Ein kleines Boot schwimmt inmitten eines Eisbergfeldes bei Kulusuk. Grönland ist besonders vom Klimawandel betroffen. Foto: /Felipe Dana/dpa

Der Eisverlust in Grönland schreitet dramatisch voran: Seit 1992 stieg der Meeresspiegel durch das geschmolzene Eisschild der Insel um fast elf Millimeter. Bis Ende des Jahrhunderts könnten es 20 Zentimeter werden.

Bremerhaven - Das grönländische Inlandeis hat 2019 einen neuen Negativrekord erreicht: Der Masseverlust war größer als im bisherigen Rekordjahr 2012. Zu diesem Ergebnis kommt eine Studie des Bremerhavener Alfred-Wegener-Instituts (AWI) und des Potsdamer Geoforschungszentrums (GFZ). Die Wissenschaftler hatten dafür Satelliten- und Modelldaten ausgewertet. Die Studie erschien am Donnerstag im Fachjournal „Communications Earth & Environment“.

2017 und 2018 hatte es nur geringe Massenverluste gegeben. „Nach zwei Jahren ‚Atempause’ sind 2019 die Massenverluste wieder stark angestiegen und übertreffen alle Jahresverluste seit 1948, wahrscheinlich sogar seit über 100 Jahren“, sagte Ingo Sasgen, Glaziologe am AWI in Bremerhaven und Autor der Studie. Als Inlandeis – auch Eisschild genannt – wird eine flächenartige Vergletscherung bezeichnet, die das vorhandene Relief fast vollständig bedeckt.

Lesen Sie hier: Grönland – Zum Schmelzen schön

Schneefall gleicht Eisverluste nicht mehr aus

Das Inlandeis in der Antarktis und das in Grönland sind die größten Eisschilde der Erde.
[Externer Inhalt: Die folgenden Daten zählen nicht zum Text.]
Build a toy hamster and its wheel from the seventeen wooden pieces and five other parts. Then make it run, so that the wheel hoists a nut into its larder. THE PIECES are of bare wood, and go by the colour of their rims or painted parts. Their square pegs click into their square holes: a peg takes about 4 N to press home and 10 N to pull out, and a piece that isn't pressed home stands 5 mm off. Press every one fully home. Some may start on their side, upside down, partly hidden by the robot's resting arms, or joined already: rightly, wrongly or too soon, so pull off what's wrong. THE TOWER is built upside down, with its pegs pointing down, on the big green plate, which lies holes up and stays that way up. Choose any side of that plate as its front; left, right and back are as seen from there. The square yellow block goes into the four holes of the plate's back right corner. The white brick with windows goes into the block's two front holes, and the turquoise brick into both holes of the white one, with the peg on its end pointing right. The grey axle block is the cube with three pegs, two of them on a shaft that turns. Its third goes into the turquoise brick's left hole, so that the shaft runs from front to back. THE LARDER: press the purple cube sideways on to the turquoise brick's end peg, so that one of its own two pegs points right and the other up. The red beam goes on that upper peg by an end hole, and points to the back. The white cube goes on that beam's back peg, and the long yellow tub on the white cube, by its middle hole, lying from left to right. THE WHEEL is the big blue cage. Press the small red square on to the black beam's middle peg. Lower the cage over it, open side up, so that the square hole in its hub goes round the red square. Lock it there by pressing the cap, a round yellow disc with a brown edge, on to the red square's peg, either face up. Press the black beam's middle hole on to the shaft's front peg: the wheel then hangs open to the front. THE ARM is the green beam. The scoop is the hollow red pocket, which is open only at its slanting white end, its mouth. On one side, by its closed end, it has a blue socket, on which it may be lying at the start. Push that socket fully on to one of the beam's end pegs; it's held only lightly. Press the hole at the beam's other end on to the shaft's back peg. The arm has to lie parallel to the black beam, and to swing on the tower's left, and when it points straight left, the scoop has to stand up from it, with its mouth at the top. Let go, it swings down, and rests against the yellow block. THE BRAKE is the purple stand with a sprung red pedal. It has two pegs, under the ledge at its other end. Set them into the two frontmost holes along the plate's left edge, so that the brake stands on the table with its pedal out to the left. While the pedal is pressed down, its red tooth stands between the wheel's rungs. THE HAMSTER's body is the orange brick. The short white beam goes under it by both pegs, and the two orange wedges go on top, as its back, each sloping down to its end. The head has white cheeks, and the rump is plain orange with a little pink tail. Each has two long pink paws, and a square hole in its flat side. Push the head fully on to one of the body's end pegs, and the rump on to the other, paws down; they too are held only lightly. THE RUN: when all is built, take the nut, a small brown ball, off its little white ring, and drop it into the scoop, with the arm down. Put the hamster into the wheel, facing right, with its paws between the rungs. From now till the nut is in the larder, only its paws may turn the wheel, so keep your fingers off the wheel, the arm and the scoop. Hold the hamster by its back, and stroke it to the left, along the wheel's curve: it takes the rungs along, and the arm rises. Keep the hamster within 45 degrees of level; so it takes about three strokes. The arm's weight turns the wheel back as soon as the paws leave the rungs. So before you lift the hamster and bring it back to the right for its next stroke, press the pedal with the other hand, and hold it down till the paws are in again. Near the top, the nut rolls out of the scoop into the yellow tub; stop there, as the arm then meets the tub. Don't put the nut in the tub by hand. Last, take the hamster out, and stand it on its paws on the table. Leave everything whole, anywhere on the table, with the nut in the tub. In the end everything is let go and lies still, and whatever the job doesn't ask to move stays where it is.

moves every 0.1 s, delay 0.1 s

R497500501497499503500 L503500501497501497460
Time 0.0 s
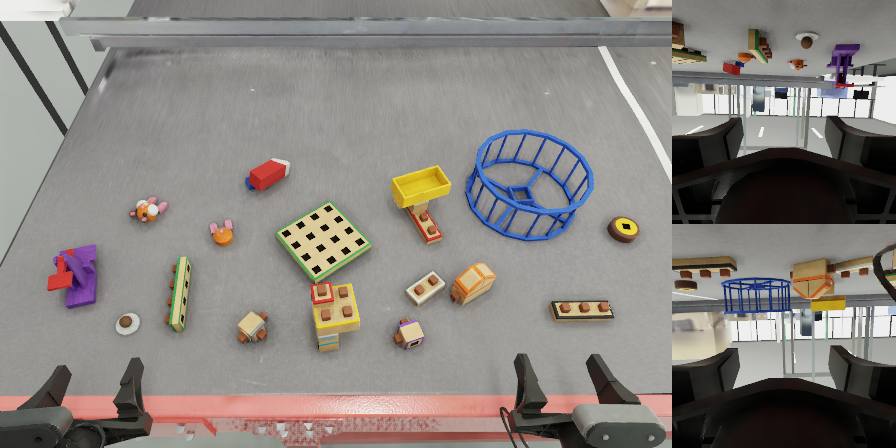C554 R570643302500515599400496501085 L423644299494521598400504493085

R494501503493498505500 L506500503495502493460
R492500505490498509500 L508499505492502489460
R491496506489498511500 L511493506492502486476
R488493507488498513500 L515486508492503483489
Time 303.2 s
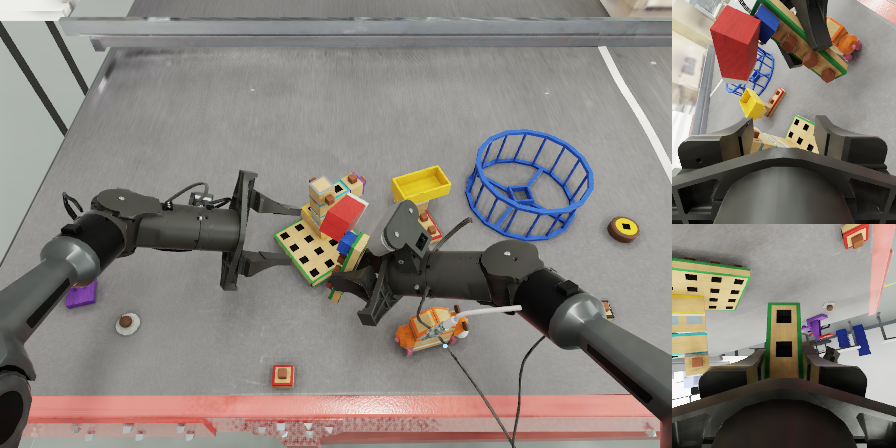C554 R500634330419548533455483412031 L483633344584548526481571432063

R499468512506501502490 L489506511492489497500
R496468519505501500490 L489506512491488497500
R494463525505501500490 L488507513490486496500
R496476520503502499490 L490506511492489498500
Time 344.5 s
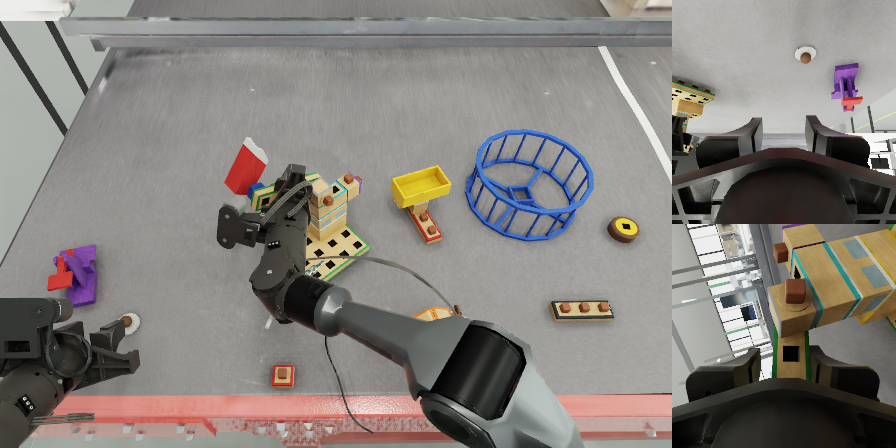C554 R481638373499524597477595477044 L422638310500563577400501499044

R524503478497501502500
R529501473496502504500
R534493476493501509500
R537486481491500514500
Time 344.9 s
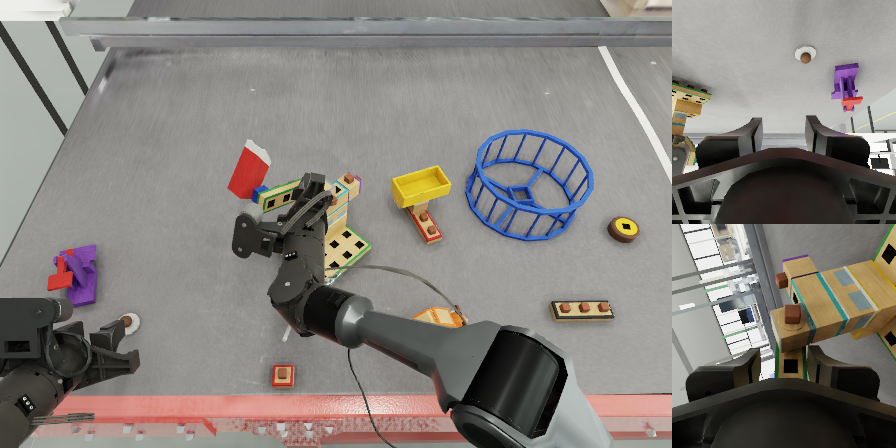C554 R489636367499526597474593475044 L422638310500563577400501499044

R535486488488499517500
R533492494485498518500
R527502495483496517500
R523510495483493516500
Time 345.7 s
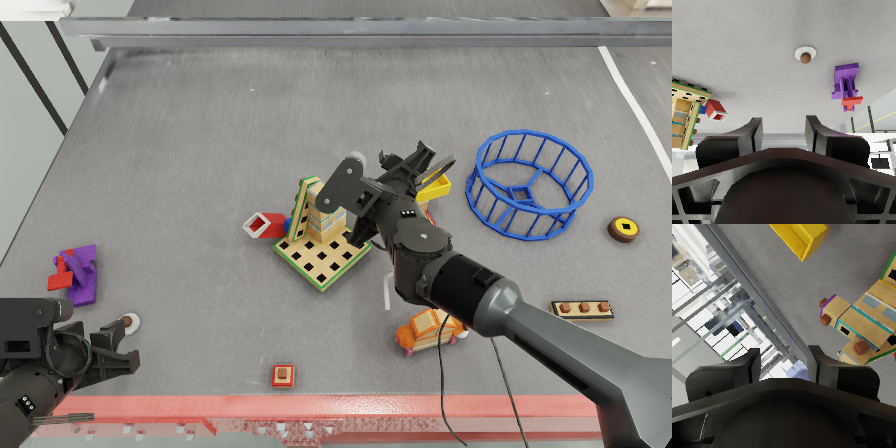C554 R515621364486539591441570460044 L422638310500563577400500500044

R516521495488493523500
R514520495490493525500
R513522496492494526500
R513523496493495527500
Die Massenbilanz eines Jahres ergibt sich aus der Differenz zwischen Eiszunahme durch Schneefall und Eisverlusten durch Schmelzen und Eisausstoß am Rand in den Ozean.

Die Massenverluste in Grönland fielen den Angaben zufolge 2019 mit 532 Milliarden Tonnen deutlich höher aus als im bisherigen Rekordjahr 2012 (464 Milliarden Tonnen). Dies entspreche einem global gemittelten Meeresspiegelanstieg von 1,5 Millimetern.
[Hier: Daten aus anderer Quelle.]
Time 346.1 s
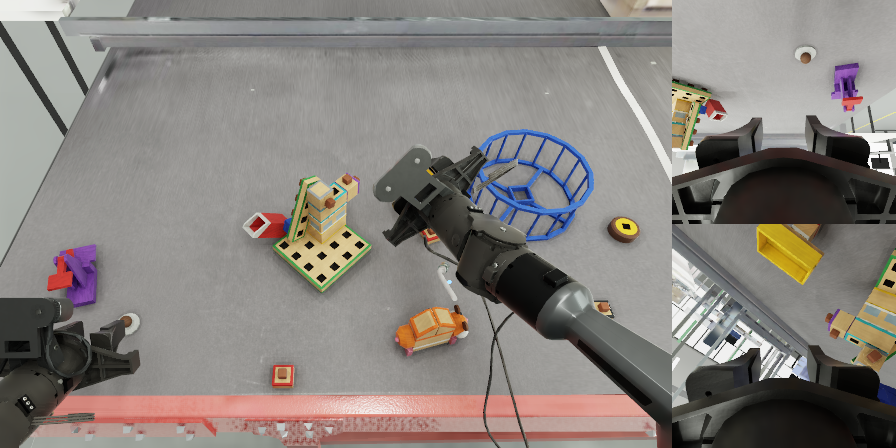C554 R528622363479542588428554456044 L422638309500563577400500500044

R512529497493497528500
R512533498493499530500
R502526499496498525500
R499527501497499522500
Erst Mitte August hatten Forscher von der Ohio State University berichtet, der Eisverlust von Grönland beschleunige sich und sei nicht mehr zu stoppen, selbst wenn die Erderwärmung sofort ende. Der jährliche Schneefall reiche nicht mehr, um ihn aufzuwiegen.

Lesen Sie hier: Klimawandel macht Arktis zum Konfliktgebiet – Kein weißer Fleck mehr

Massive Eisschmelze auf Grönland

Der schmelzende Eisschild Grönlands hat den weltweiten Meeresspiegel seit 1992 bereits um 10,6 Millimeter steigen lassen. Das zeigen Ergebnisse einer umfangreichen Untersuchung von Forschern der University of Leeds (Großbritannien) und des Nasa Jet Propulsion Laboratory in Pasadena (US-Bundesstaat Kalifornien) vom Dezember 2019.

Von 1992 bis 2018 seien auf der Insel etwa 3800 Milliarden Tonnen Eis geschmolzen und ins Meer geflossen, schreibt eine Gruppe von 96 Wissenschaftlern von 50 internationalen Organisationen in der Fachzeitschrift „Nature“. Bei Fortsetzung des Trends könnte das schmelzende Grönlandeis bis 2100 etwa 20 Zentimeter zum Anstieg des weltweiten Meeresspiegels beitragen.